Along with the tremors, stiff muscles and difficulty walking, about a third of Parkinson’s patients experience hallucinations. And for one patient, those hallucinations were both horrible and predictive. He smelled an intense, skunk-like, oniony smell that got worse when a storm was coming. According to the International Journal of Biometeorology, he is the “first reported case of weather-induced exacerbation of phantosmia.”
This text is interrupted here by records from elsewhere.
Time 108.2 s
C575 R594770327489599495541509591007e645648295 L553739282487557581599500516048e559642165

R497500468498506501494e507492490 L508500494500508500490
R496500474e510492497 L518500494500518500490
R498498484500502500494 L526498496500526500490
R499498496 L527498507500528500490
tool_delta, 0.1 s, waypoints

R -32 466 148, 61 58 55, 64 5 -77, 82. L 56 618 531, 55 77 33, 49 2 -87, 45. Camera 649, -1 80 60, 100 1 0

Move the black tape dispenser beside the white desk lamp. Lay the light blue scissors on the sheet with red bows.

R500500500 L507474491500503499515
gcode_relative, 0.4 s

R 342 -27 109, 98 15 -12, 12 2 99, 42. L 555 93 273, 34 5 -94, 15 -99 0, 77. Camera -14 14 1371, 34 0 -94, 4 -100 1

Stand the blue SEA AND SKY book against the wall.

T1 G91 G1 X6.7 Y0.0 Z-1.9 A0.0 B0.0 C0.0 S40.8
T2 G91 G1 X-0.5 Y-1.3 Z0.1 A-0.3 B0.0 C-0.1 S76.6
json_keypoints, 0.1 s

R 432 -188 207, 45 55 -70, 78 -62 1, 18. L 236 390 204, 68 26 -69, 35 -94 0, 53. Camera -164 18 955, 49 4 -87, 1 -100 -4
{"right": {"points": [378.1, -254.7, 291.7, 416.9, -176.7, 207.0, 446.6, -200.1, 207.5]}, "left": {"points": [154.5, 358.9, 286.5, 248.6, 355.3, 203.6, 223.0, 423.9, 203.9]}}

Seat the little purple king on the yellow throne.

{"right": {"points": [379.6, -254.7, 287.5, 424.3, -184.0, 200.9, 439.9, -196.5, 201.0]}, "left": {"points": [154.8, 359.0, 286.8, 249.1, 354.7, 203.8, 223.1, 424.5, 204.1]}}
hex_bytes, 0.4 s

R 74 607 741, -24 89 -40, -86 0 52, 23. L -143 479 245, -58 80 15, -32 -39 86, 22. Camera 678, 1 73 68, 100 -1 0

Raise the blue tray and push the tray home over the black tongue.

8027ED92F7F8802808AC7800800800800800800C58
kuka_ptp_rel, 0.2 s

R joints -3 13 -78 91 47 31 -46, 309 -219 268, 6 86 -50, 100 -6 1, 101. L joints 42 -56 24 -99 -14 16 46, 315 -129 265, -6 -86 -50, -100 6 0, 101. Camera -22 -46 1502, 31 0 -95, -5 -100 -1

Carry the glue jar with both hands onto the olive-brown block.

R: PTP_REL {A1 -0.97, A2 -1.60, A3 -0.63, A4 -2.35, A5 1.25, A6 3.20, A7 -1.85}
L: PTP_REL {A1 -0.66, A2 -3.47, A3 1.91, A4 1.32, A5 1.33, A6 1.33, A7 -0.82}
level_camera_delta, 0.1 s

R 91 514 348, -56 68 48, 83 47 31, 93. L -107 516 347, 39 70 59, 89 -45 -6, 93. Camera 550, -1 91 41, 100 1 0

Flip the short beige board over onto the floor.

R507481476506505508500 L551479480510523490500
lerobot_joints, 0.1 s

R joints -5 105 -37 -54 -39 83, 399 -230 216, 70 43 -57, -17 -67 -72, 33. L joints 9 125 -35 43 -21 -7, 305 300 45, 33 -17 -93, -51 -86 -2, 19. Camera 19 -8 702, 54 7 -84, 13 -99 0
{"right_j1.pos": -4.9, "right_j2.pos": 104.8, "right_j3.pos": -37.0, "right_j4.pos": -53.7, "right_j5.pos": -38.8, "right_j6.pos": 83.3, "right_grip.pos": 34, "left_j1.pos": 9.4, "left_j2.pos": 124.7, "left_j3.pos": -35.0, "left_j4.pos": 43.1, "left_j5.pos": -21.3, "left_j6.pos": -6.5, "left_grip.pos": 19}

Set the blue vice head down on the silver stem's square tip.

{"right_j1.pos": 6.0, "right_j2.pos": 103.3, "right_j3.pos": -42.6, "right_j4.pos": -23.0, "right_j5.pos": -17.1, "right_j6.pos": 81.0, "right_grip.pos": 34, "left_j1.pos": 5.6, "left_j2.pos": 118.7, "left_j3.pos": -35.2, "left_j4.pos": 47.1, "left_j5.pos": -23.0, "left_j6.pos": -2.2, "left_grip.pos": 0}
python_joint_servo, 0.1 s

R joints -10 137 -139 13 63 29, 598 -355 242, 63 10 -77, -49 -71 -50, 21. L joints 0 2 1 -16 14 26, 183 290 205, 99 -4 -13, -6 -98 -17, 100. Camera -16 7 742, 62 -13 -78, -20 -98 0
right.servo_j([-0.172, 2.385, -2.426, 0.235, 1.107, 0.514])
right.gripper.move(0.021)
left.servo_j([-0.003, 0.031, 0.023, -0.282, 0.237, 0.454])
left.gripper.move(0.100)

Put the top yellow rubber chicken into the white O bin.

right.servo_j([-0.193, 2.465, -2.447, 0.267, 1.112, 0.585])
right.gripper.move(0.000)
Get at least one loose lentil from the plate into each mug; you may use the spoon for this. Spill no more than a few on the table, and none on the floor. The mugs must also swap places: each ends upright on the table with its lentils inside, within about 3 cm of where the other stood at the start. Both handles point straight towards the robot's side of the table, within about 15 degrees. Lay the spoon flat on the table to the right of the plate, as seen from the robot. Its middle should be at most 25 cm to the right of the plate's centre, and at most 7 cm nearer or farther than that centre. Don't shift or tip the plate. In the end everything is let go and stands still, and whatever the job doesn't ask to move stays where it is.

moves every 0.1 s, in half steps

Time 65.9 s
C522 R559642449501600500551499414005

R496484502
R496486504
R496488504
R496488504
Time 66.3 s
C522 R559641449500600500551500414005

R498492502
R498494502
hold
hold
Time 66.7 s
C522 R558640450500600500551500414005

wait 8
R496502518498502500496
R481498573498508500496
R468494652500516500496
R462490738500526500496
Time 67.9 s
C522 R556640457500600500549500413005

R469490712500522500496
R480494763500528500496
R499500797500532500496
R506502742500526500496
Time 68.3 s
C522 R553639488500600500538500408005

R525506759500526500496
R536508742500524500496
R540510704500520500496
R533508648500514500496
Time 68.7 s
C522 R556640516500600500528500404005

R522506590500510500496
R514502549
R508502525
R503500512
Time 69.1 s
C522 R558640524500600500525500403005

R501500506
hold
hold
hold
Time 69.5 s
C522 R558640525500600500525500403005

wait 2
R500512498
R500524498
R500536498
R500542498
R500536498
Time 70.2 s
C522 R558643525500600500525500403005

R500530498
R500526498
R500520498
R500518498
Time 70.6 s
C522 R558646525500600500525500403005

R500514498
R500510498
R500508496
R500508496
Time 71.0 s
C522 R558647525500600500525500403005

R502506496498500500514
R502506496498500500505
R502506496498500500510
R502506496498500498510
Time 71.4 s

The case study says that the patient, a 64-year-old white male with Parkinson’s, these phantom smells would suddenly intensify two to three hours before a storm and last until it has passed. This also isn’t the first time, the patient has been a weather predictor. “Twenty years prior, he reported the ability to forecast the weather, based on pain in a torn meniscus, which vanished after surgical repair,” the researchers report.

Storms weren’t the only thing that triggered the patient’s terrible smell hallucinations; they could also be summoned via “coughing, nasal congestion, and tiredness.” They could be banished by eating—which has caused the patient to gain weight—and also by “watching TV, nasal irrigation … occluding the nostrils … snorting salt water, blowing of the nose, laughing … humming and talking.”

Man Can Predict Weather With Phantom Smells

Now, the doctors didn’t actually test the patient’s weather prediction accuracy. Which means that he could simply be misattributing his smelly signals. Christian Jarrett at Research Digest suggests:

Just as we tend to remember all those times that we received a phone call from a friend or relative just when we were thinking of them – but none of the more numerous times when we weren’t – perhaps this patient’s purported forecasting ability is a trick of memory. This explanation is supported by the fact that twenty years earlier the patient claimed to predict the weather based on worsening of pain in a torn cartilage. This history may have led him to expect other sensory experiences to be weather-related and to seek out meteorological associations with his phantom smells that may not be real.
So the Weather Channel will probably not be hiring this man to predict storms any time soon. The doctors say that their patient is probably not a magical weather predictor, but rather an interesting case of how environmental factors like air pressure could trigger pathways in the brain and cause these kinds of feelings and hallucinations. With that understanding, perhaps they can rid this poor man from his smelly hallucinations.